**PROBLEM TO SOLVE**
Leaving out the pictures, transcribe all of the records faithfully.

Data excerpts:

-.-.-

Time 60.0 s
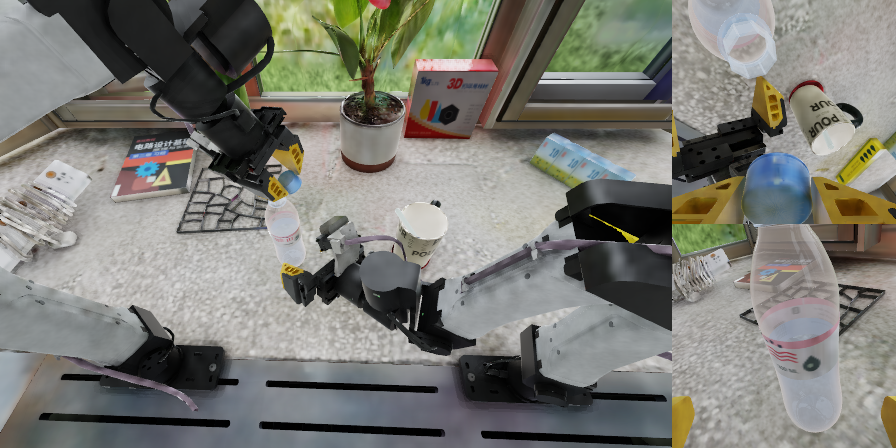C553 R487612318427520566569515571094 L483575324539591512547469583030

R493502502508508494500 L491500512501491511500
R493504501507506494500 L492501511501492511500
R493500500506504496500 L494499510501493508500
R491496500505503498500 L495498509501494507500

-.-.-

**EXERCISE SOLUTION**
Time 60.0 s
C553 R487612318427520566569515571094 L483575324539591512547469583030

R493502502508508494500 L491500512501491511500
R493504501507506494500 L492501511501492511500
R493500500506504496500 L494499510501493508500
R491496500505503498500 L495498509501494507500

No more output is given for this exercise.